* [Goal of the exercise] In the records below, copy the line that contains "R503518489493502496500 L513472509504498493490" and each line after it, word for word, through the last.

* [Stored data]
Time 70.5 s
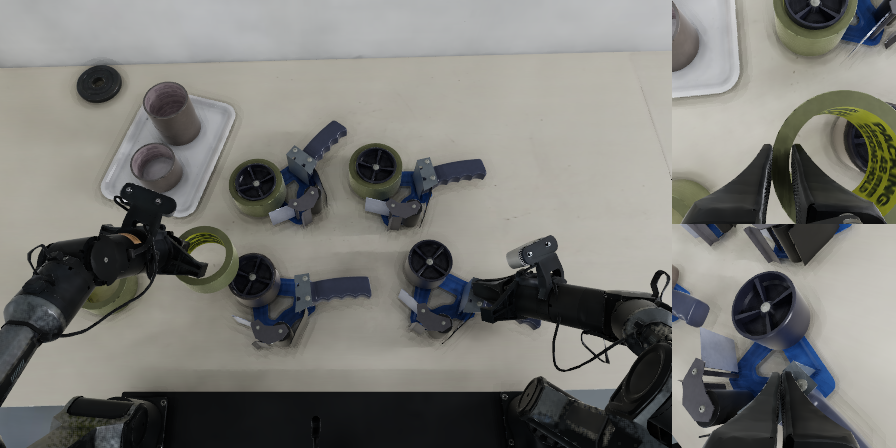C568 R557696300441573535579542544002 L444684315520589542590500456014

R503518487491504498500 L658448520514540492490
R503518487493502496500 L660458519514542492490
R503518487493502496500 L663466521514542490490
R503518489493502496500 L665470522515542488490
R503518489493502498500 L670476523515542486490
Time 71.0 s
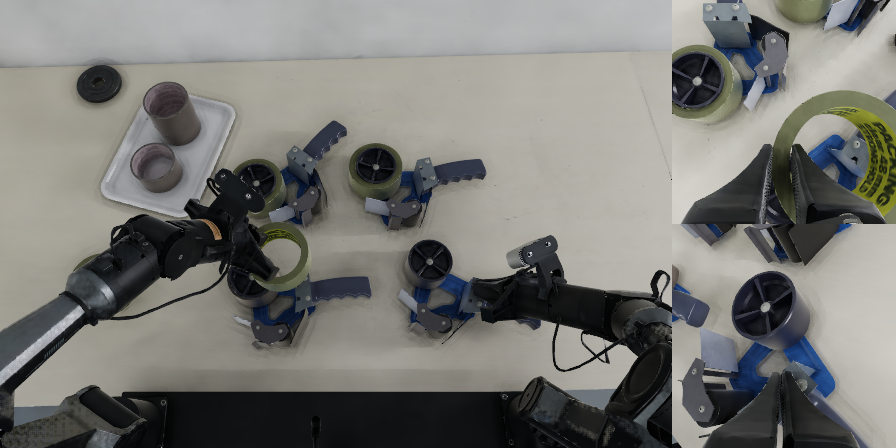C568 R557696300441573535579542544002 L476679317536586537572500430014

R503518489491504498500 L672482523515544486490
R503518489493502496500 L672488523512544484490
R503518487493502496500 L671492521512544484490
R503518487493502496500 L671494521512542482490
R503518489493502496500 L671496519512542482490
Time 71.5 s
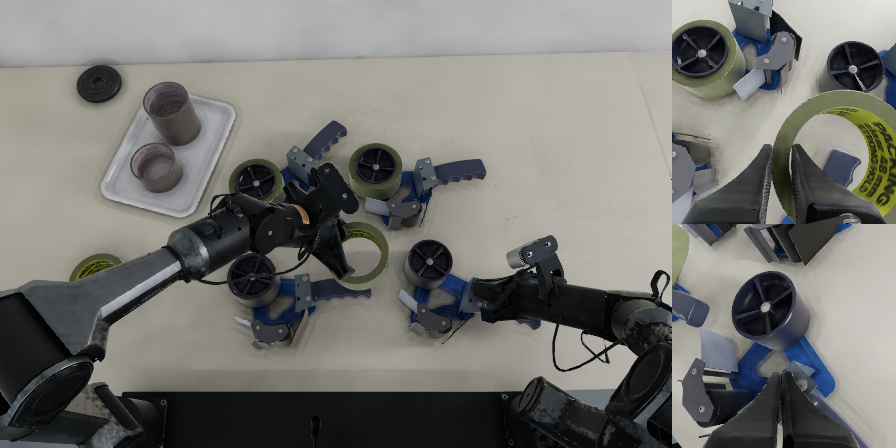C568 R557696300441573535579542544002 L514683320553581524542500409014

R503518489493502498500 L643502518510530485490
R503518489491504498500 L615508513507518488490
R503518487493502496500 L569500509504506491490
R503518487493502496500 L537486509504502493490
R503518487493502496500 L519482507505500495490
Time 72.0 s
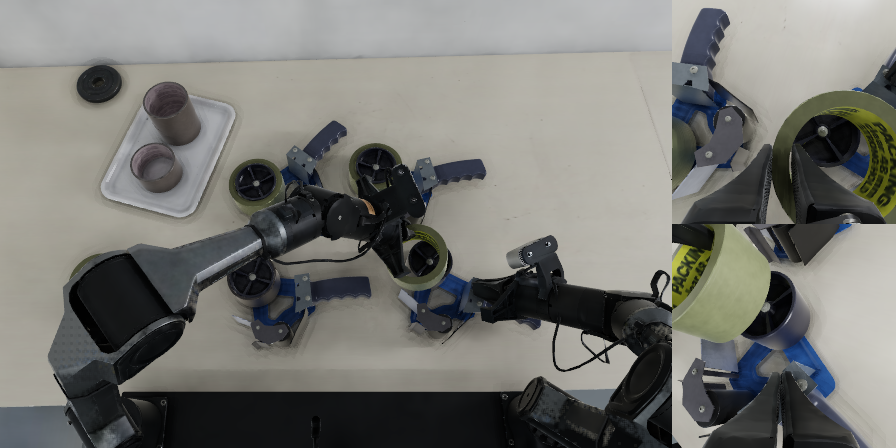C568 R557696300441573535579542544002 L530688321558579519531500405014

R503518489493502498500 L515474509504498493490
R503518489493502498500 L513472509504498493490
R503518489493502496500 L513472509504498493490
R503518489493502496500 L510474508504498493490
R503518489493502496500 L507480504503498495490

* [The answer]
R503518489493502496500 L513472509504498493490
R503518489493502496500 L510474508504498493490
R503518489493502496500 L507480504503498495490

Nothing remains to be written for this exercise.